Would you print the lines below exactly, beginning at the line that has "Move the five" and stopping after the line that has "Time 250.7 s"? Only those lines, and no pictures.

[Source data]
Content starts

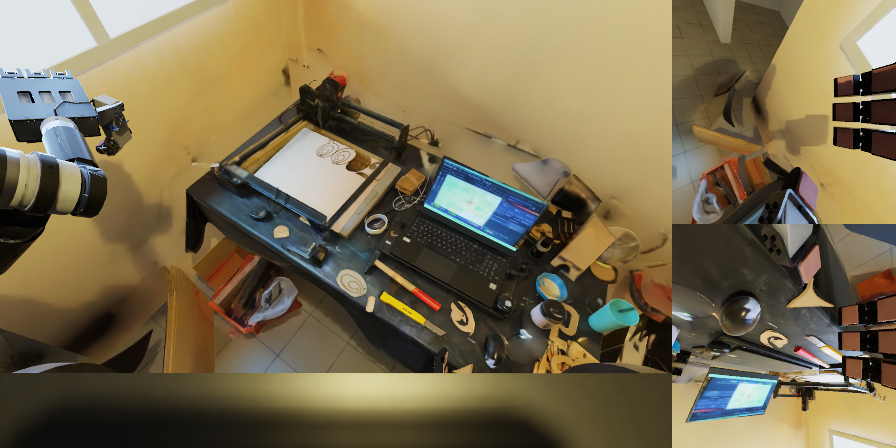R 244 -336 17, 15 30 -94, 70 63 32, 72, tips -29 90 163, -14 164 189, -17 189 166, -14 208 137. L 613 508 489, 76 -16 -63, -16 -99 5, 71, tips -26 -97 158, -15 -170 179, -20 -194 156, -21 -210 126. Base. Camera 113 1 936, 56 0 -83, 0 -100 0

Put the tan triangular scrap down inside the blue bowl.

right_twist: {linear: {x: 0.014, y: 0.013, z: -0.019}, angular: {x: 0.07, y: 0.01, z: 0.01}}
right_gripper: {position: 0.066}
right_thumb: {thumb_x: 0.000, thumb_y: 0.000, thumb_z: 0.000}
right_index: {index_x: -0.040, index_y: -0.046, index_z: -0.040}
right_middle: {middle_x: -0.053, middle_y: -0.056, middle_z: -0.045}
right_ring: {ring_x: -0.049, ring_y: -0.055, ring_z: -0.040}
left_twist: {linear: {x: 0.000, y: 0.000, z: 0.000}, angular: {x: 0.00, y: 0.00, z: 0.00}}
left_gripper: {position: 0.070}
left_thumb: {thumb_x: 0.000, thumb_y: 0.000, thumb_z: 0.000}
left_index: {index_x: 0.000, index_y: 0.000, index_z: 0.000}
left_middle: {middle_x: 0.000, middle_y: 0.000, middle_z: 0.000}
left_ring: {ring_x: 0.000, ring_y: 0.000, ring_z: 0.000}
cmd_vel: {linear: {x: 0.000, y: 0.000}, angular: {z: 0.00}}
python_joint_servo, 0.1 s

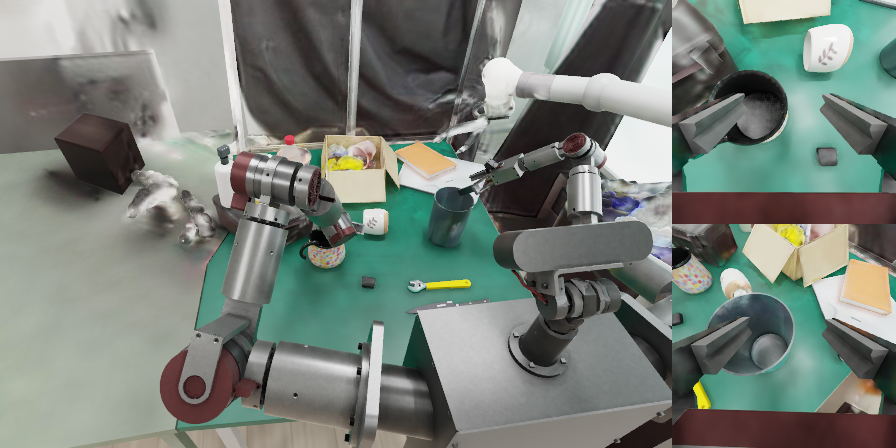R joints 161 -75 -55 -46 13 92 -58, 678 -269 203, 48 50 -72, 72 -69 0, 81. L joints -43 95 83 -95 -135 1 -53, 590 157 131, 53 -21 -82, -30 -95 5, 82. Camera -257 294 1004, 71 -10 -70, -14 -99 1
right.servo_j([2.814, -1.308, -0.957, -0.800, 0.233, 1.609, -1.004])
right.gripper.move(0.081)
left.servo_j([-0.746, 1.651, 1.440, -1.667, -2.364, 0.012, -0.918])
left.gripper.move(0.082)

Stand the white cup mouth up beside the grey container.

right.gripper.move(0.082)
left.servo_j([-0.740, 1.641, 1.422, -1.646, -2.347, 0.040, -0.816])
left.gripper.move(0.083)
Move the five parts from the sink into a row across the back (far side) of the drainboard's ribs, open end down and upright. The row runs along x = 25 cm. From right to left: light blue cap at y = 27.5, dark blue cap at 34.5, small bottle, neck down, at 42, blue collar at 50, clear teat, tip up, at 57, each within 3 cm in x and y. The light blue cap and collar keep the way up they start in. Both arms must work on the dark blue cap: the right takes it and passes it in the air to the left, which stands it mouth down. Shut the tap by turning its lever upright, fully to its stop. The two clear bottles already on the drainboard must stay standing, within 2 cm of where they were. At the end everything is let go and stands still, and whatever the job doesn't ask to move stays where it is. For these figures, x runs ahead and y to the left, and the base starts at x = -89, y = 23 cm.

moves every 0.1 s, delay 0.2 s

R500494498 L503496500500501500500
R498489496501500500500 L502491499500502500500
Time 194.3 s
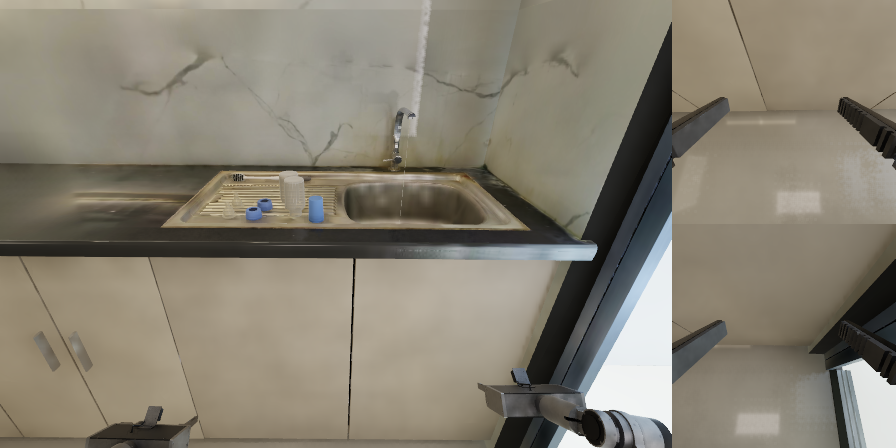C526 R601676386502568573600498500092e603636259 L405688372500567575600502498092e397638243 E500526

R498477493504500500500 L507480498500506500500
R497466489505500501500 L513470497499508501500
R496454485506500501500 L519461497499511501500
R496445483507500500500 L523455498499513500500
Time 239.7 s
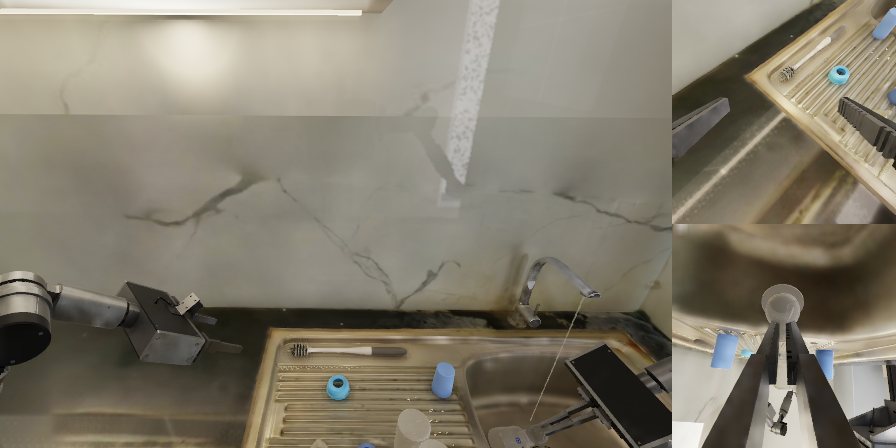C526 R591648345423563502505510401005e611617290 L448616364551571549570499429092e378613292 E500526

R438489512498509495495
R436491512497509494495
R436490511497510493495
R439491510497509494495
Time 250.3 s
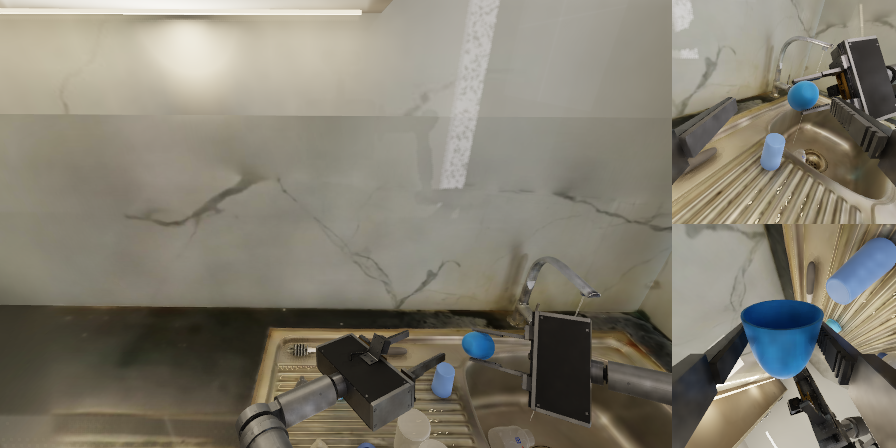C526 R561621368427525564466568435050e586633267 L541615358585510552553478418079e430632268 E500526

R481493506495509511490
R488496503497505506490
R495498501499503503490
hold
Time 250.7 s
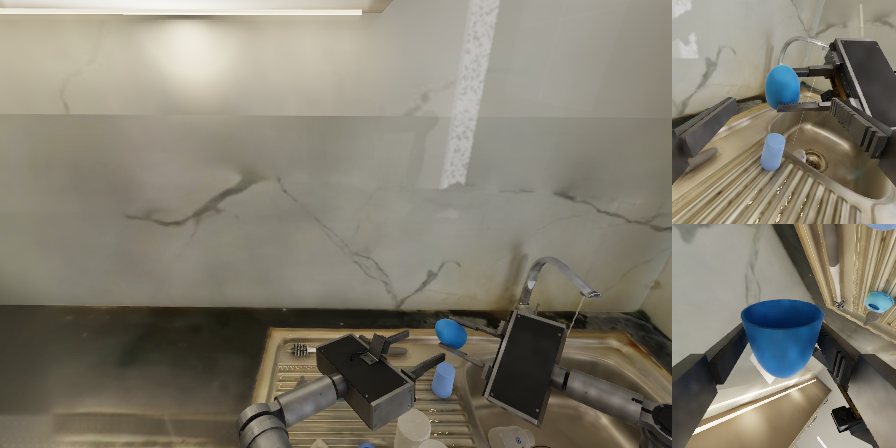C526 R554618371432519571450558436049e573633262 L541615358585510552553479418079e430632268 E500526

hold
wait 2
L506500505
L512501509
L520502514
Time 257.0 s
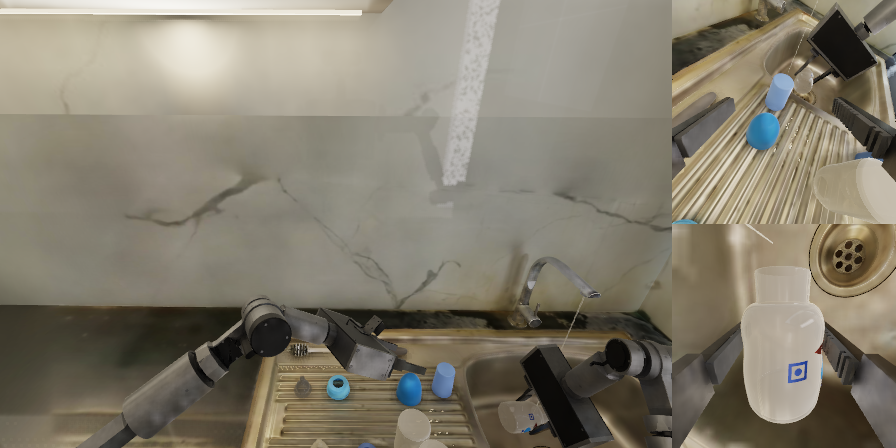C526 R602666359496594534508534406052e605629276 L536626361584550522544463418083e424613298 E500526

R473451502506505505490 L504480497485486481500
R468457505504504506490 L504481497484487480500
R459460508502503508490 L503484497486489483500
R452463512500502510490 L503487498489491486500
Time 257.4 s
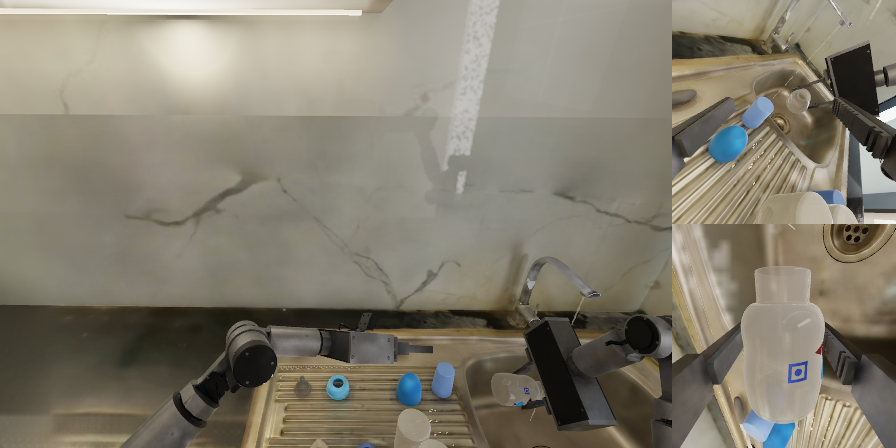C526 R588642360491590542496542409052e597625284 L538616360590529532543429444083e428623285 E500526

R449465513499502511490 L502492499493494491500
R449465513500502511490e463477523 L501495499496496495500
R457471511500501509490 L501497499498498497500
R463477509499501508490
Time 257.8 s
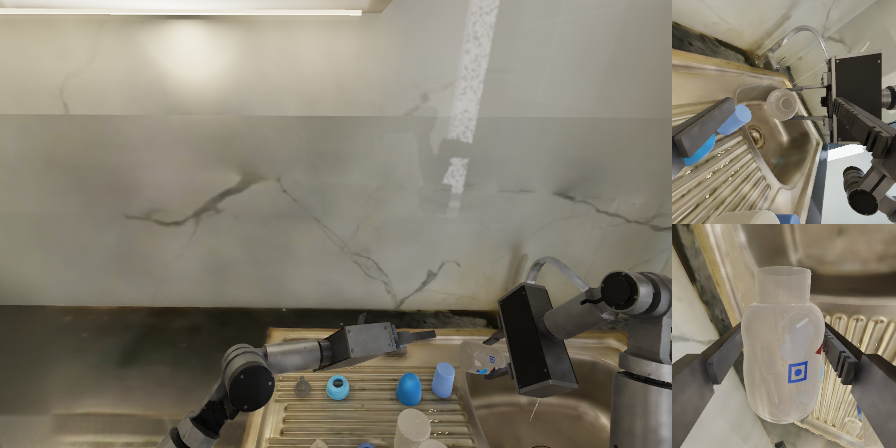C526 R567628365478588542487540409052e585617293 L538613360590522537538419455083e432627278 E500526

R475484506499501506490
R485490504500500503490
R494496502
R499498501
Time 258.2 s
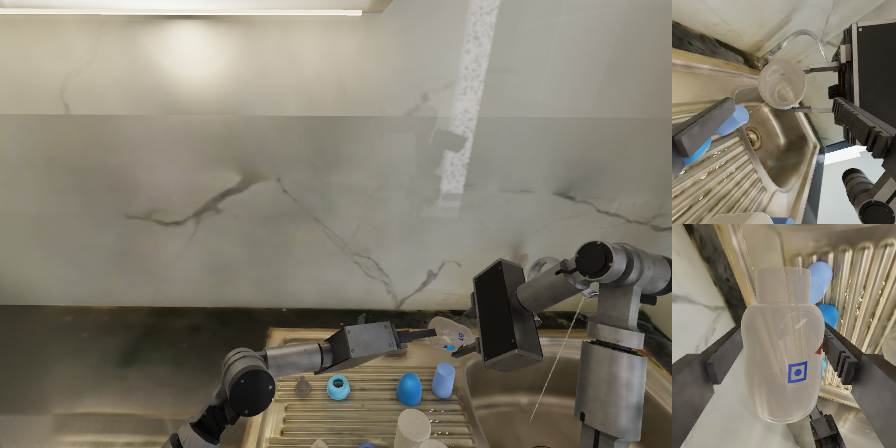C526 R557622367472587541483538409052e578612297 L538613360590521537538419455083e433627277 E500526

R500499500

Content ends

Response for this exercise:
Move the five parts from the sink into a row across the back (far side) of the drainboard's ribs, open end down and upright. The row runs along x = 25 cm. From right to left: light blue cap at y = 27.5, dark blue cap at 34.5, small bottle, neck down, at 42, blue collar at 50, clear teat, tip up, at 57, each within 3 cm in x and y. The light blue cap and collar keep the way up they start in. Both arms must work on the dark blue cap: the right takes it and passes it in the air to the left, which stands it mouth down. Shut the tap by turning its lever upright, fully to its stop. The two clear bottles already on the drainboard must stay standing, within 2 cm of where they were. At the end everything is let go and stands still, and whatever the job doesn't ask to move stays where it is. For these figures, x runs ahead and y to the left, and the base starts at x = -89, y = 23 cm.

moves every 0.1 s, delay 0.2 s

R500494498 L503496500500501500500
R498489496501500500500 L502491499500502500500
Time 194.3 s
C526 R601676386502568573600498500092e603636259 L405688372500567575600502498092e397638243 E500526

R498477493504500500500 L507480498500506500500
R497466489505500501500 L513470497499508501500
R496454485506500501500 L519461497499511501500
R496445483507500500500 L523455498499513500500
Time 239.7 s
C526 R591648345423563502505510401005e611617290 L448616364551571549570499429092e378613292 E500526

R438489512498509495495
R436491512497509494495
R436490511497510493495
R439491510497509494495
Time 250.3 s
C526 R561621368427525564466568435050e586633267 L541615358585510552553478418079e430632268 E500526

R481493506495509511490
R488496503497505506490
R495498501499503503490
hold
Time 250.7 s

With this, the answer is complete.